Create a new IPsec VPN session:

• Configure either a Policy-based or Route-based IPSec VPN session depending on your configuration preference.
• We are taking example of Policy Based IPSec Session creation.
• Navigate to the Networking > VPN > IPSec Sessions tab.
• Select Add IPSec Session >  Choose either Policy Based or Route Based.
• 
• Enter a name for the IPSec VPN session.
• From the VPN Service drop-down menu, select the IPSec VPN service to which you want to add this new IPSec session.
• Select an existing local endpoint from the drop-down menu or to create a different local endpoint, click the three-dot menu (  ).

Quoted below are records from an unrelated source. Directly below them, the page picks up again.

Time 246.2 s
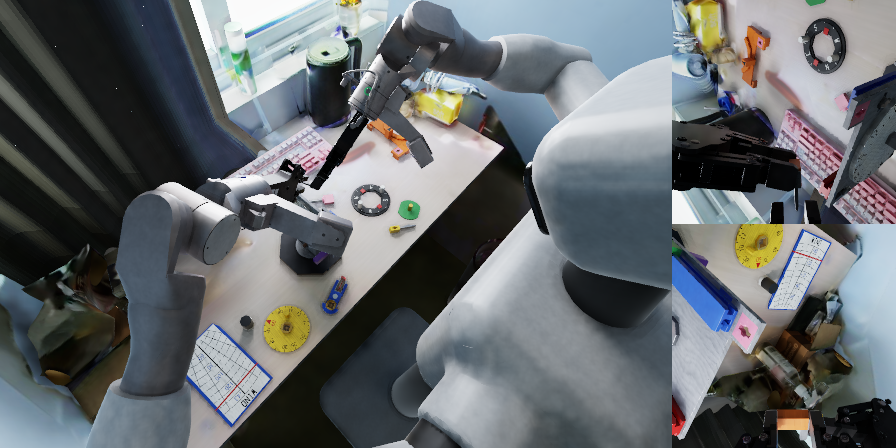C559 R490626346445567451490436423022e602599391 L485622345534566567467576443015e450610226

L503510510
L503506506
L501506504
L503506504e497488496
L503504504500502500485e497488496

• In the Remote IP text box, enter the required IP address of the remote site.
• Enter an optional description for this IPSec VPN session.

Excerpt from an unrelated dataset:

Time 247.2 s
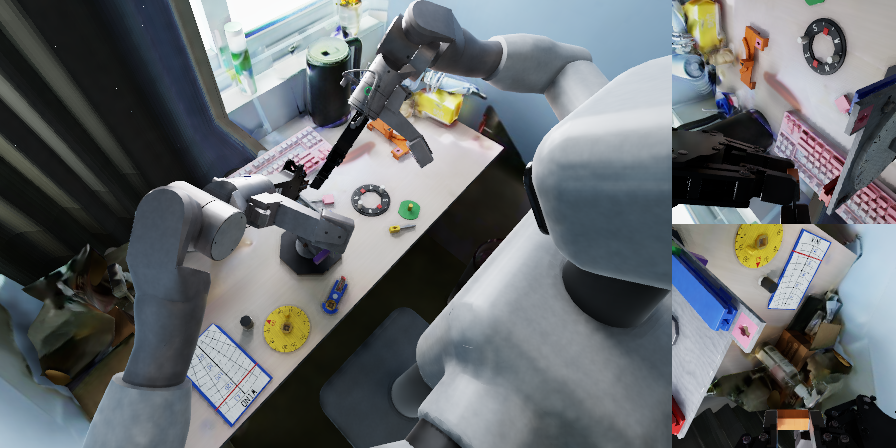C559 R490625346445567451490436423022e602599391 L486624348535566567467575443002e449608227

• To enable or disable the IPSec VPN session, click Admin Status.
• From the Compliance suite drop-down menu, select a security compliance suite.
• The default value selected is None. If you select a compliance suite, the Authentication Mode is set to Certificate and in the Advanced Properties section, the values for IKE profile
  and IPSec profile are set to the system-defined profiles for the selected security compliance suite. You cannot edit these system-defined profiles. Specify local and remote endpoint IP addresses.
• If the Compliance Suite is set to None, select a mode from the Authentication Mode drop-down menu.
  The default authentication mode used is PSK, which means a secret key shared between NSX Edge and the remote site is used for the IPSec VPN session. If you select Certificate, the site certificate that was used to configure the local endpoint is used for authentication.
• In the Local Networks and Remote Networks text boxes, enter at least one IP subnet address to use for this policy-based IPSec VPN session (In CIDR format).
• If Authentication Mode is set to PSK, enter the key value in the Pre-shared Key text box
• To identify the peer site, enter a value in Remote ID.
• To change the profiles, initiation mode, TCP MSS clamping mode, and tags, click Advanced Properties.
• Click Save.
• Once the configuration is successfully completed, you would see “Success” status.

• Test connectivity and ensure only encrypted traffic is allowed between sites.